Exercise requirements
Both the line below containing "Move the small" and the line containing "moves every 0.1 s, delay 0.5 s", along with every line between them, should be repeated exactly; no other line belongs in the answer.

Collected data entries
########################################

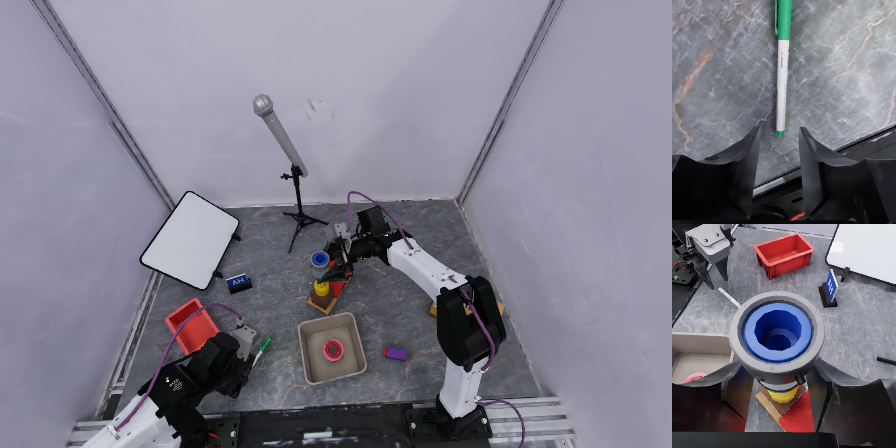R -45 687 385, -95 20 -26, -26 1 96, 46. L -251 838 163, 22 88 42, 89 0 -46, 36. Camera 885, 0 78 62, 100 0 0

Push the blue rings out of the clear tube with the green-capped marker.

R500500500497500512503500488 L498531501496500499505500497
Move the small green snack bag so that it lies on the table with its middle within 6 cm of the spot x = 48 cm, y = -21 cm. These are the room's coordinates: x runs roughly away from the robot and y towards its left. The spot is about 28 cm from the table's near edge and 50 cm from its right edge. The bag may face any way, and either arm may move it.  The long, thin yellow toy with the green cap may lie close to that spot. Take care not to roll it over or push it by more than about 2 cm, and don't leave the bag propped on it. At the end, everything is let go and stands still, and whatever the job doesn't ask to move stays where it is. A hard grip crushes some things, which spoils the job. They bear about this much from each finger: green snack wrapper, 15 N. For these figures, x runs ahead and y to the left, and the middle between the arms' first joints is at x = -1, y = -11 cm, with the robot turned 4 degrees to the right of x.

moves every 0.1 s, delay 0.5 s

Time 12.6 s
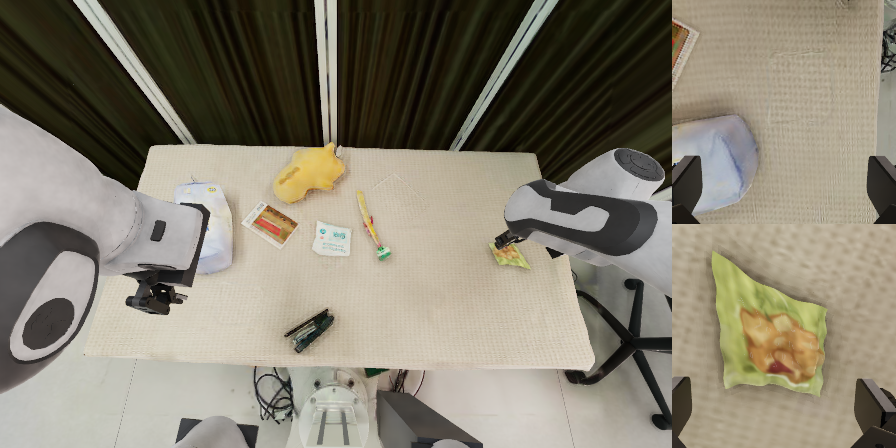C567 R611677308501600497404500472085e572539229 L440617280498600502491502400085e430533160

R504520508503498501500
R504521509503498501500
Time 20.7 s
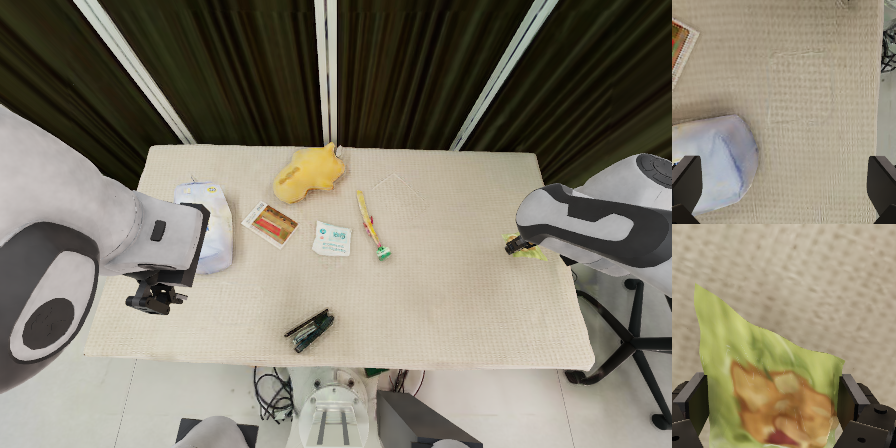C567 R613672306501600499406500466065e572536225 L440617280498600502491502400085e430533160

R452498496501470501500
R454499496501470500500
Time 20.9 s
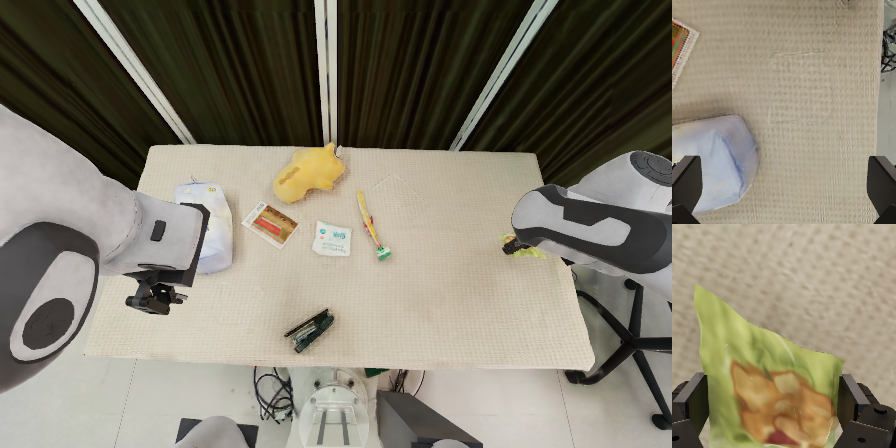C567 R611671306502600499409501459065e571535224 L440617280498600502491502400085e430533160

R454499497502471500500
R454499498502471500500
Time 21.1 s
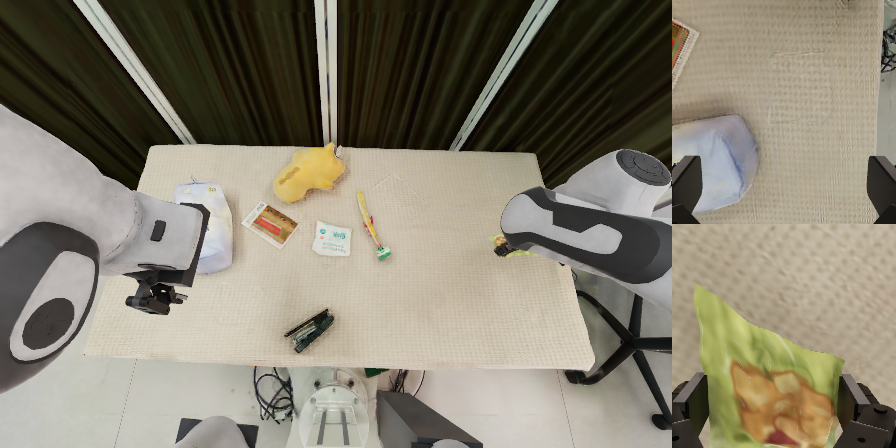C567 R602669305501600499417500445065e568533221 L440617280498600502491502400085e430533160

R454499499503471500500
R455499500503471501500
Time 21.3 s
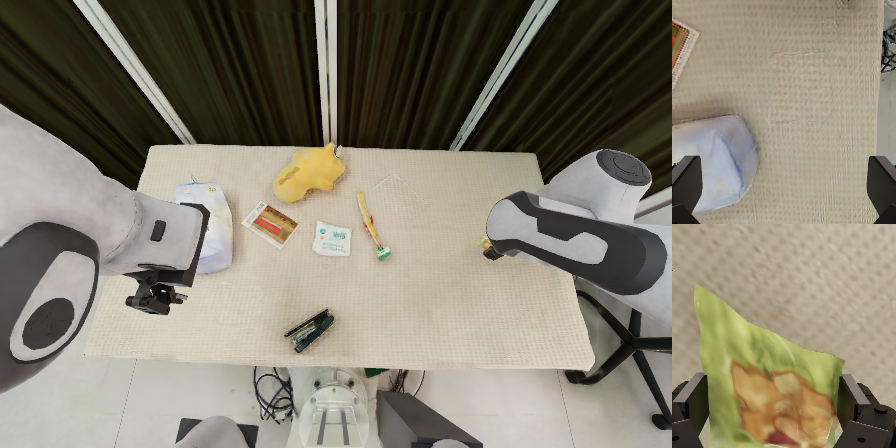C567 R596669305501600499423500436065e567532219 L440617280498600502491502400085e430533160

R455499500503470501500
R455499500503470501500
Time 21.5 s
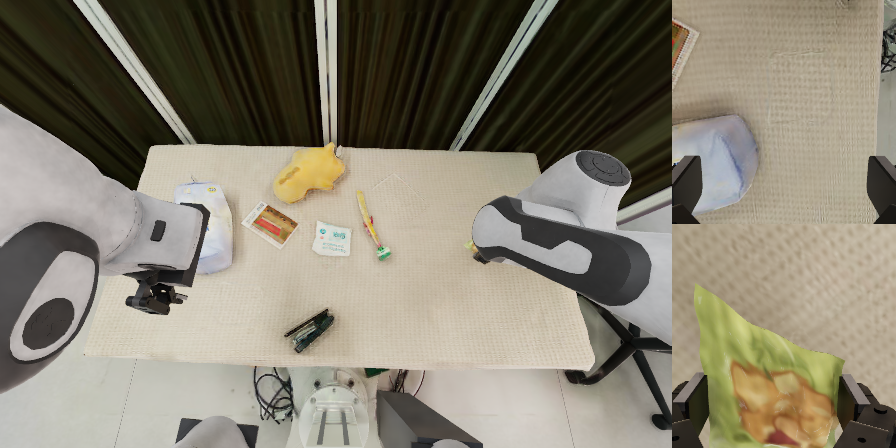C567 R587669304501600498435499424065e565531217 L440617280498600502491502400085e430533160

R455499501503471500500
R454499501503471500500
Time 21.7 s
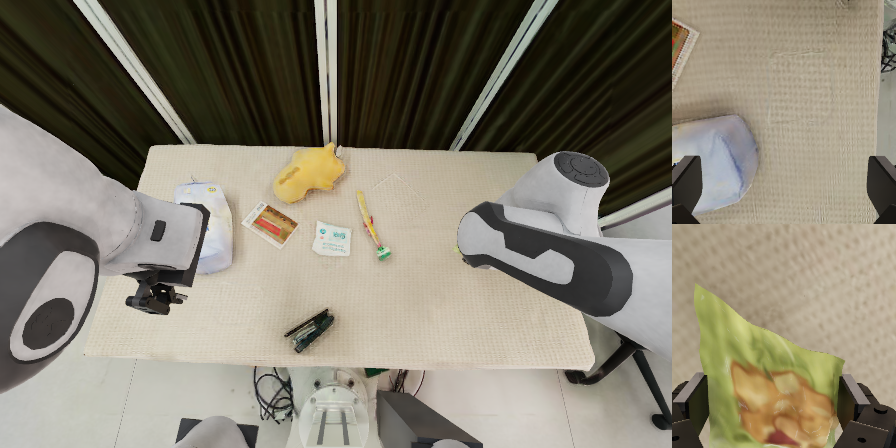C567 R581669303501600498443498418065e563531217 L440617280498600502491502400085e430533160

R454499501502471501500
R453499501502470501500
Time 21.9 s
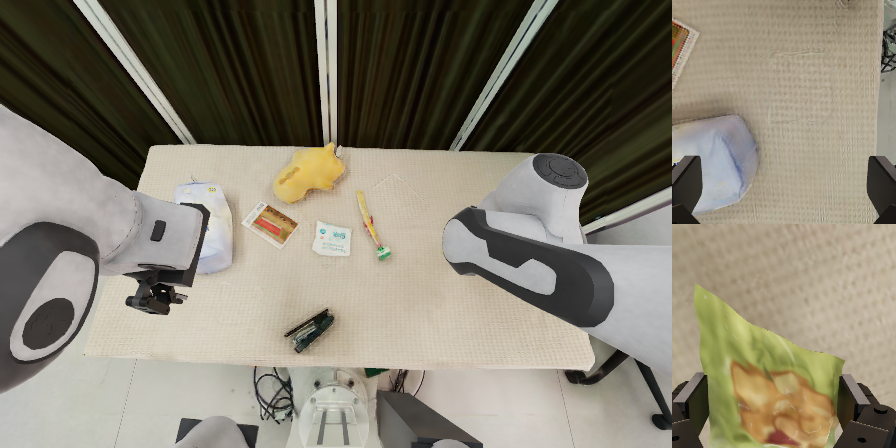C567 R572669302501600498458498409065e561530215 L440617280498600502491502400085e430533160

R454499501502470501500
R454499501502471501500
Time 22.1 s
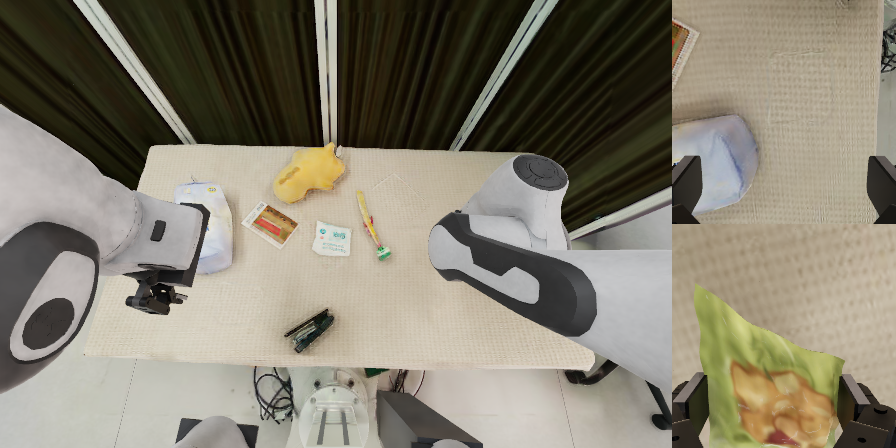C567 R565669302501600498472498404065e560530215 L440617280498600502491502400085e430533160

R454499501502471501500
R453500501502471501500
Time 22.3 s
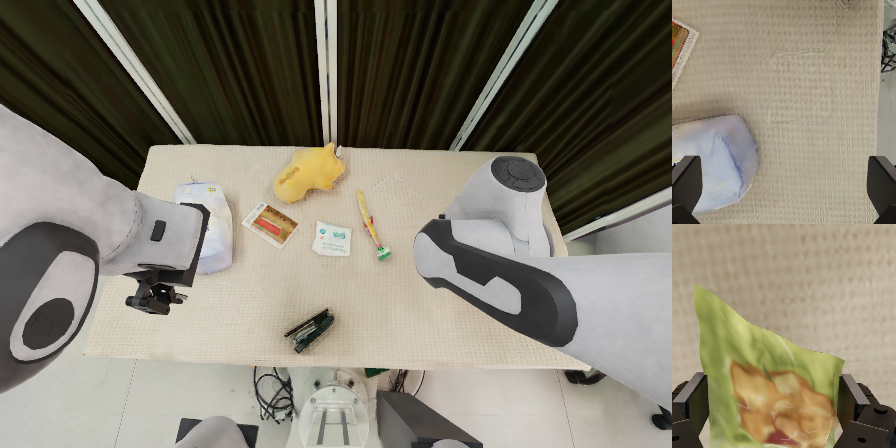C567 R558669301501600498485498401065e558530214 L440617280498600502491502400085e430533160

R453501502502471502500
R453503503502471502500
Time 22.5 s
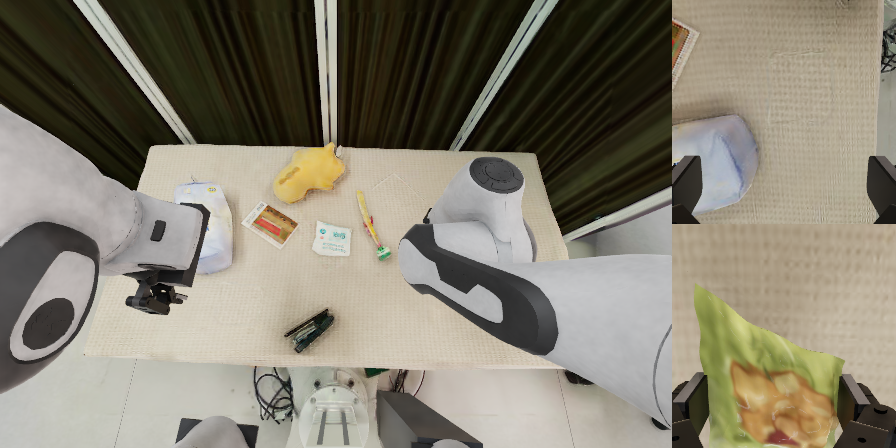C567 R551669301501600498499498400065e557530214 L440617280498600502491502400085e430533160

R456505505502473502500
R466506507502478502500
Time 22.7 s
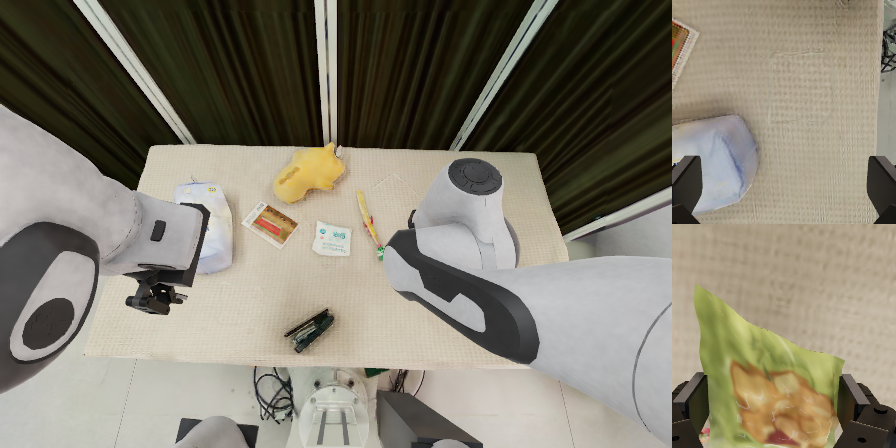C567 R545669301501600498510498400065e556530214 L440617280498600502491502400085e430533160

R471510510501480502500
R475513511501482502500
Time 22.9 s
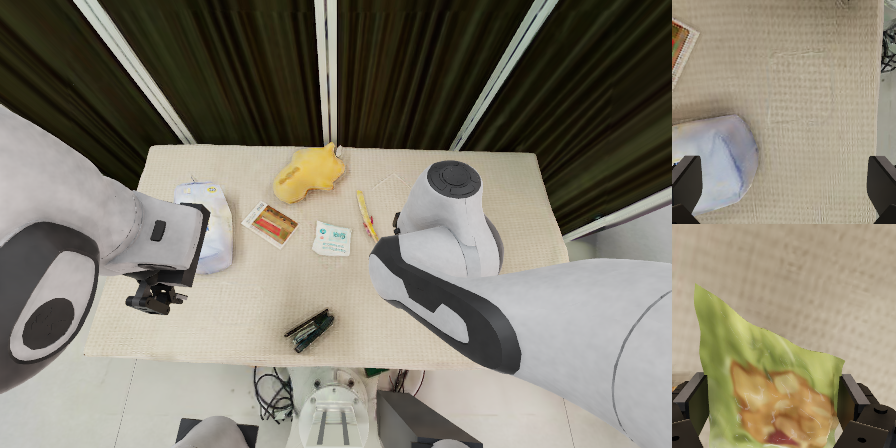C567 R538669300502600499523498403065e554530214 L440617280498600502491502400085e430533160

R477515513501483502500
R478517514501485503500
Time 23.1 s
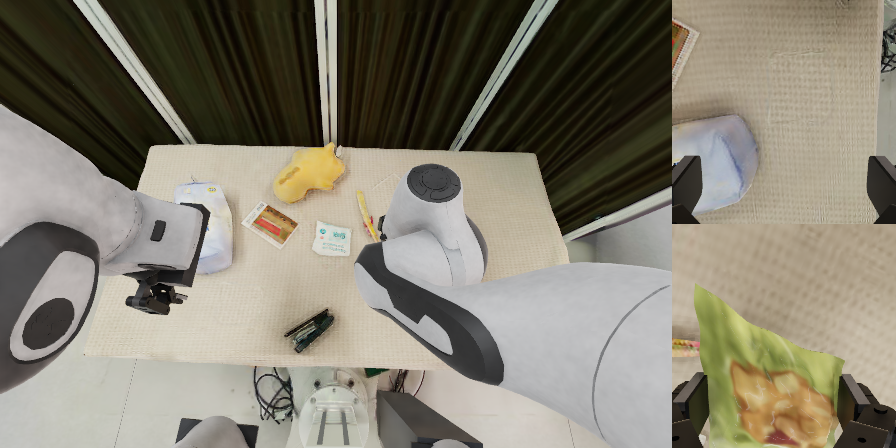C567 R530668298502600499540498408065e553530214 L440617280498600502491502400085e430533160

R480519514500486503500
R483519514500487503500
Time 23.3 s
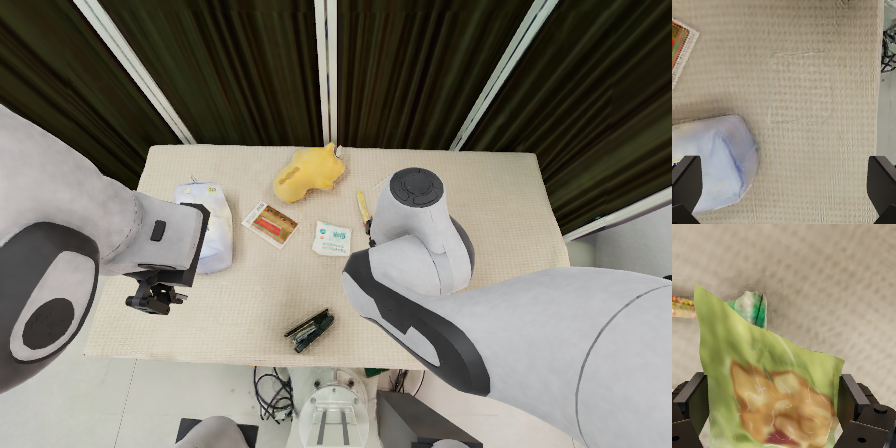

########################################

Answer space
Move the small green snack bag so that it lies on the table with its middle within 6 cm of the spot x = 48 cm, y = -21 cm. These are the room's coordinates: x runs roughly away from the robot and y towards its left. The spot is about 28 cm from the table's near edge and 50 cm from its right edge. The bag may face any way, and either arm may move it.  The long, thin yellow toy with the green cap may lie close to that spot. Take care not to roll it over or push it by more than about 2 cm, and don't leave the bag propped on it. At the end, everything is let go and stands still, and whatever the job doesn't ask to move stays where it is. A hard grip crushes some things, which spoils the job. They bear about this much from each finger: green snack wrapper, 15 N. For these figures, x runs ahead and y to the left, and the middle between the arms' first joints is at x = -1, y = -11 cm, with the robot turned 4 degrees to the right of x.

moves every 0.1 s, delay 0.5 s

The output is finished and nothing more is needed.